Fleur’s talk captivated the room full of GDST students, teachers and staff. She imparted several golden nuggets of wisdom to students on pitching ideas, having confidence and the importance of curiosity.
”If you have a business that you really love, tell people about it” — Fleur Emery-Rice
On pitching ideas confidently, she said: ”If you have a business that you really love, tell people about it”, assuring students that pitching an idea is easier when you’re passionate about it. She also stressed that you do not have to go to business school to lead and grow a business, reminding students that ‘You don’t have to wait for permission, you can start now’. Another fantastic point that Fleur made was on the importance of curiosity in entrepreneurship: ”Curiosity in thinking is what success looks like in entrepreneurship. It is the one trait that all successful entrepreneurs have in common”. She also stressed that curiosity is something that we can practise and get better at. After the talk and having met GDST students, Fleur said that she felt ”reassured about the future”.

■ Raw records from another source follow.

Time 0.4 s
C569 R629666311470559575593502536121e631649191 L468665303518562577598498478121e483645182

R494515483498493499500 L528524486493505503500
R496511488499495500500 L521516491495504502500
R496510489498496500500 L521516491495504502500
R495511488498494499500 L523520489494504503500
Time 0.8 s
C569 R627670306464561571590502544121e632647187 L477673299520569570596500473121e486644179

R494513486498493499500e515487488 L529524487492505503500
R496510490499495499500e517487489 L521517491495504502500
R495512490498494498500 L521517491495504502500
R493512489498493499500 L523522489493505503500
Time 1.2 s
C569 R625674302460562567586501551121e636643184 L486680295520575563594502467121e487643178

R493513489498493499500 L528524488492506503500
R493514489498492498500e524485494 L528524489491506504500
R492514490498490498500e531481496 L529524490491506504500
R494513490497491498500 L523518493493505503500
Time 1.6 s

Exciting interactive workshops
Students then went into two different workshops. The first was with ‘Hoopla!’, the UK’s first ever improvisation theatre and training school. In the interactive session, students worked on listening skills and agile communication to help build and promote ideas. The fun-filled workshop provided students the opportunity to have some fun with communicating and becoming comfortable with sometimes failing or making mistakes. The Hoopla! team expressed their delight afterwards, at the energy of students and how receptive they were to ideas.

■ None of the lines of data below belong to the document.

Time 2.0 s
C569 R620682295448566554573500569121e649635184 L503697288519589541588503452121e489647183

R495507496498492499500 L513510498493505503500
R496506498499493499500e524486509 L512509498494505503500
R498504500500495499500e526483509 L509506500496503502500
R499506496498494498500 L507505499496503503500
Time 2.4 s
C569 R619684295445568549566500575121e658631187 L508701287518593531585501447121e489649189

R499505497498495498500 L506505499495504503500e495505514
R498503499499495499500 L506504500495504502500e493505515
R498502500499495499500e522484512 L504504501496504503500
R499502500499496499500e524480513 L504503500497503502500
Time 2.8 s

The second workshop was hosted by writer, entrepreneur and ‘futureproofer’, Nikita Khandwala. This workshop centred around social enterprises and some very fascinating related concepts such as Design Thinking, shared and lived experiences and systems level versus surface level problems. This workshop really helped students to interrogate their business ideas and ensure that their ideas met the needs they truly care about. Nikita gave some excellent parting advice: ”Use something you’re passionate about to create an idea – use your lived experiences to do something great for the betterment of society”.
LSE mentor meetings
Finally, the students had a chance to meet their mentor to find out how they could help with the students’ LEAD project this year. Mentors were selected from LSE’s mentorpreneurship programme and also GDST alumnae and staff. Some key takeaways from the mentor sessions were the importance of prototyping, that your first idea is never your best, how to grow your business and to remember to always be prepared to be flexible and adaptable.
This year’s LEAD launch event was a tremendous occasion for all but was importantly an excellent opportunity for students to get started on their business ideas. One student who attended said that ”the day helped us to question our business idea and ultimately make it stronger”. Another team said that their LSE mentor had ‘opened their eyes to what was possible’.
The LEAD Programme encourages Sixth Form students to create real change for the future. It provides students with a platform to develop confidence, leadership and entrepreneurial skills. The students will over the coming months, work on their ideas and present them at the LEAD showcase event in March. At the showcase event, there will be winners in categories such as sustainability, best idea and resilience.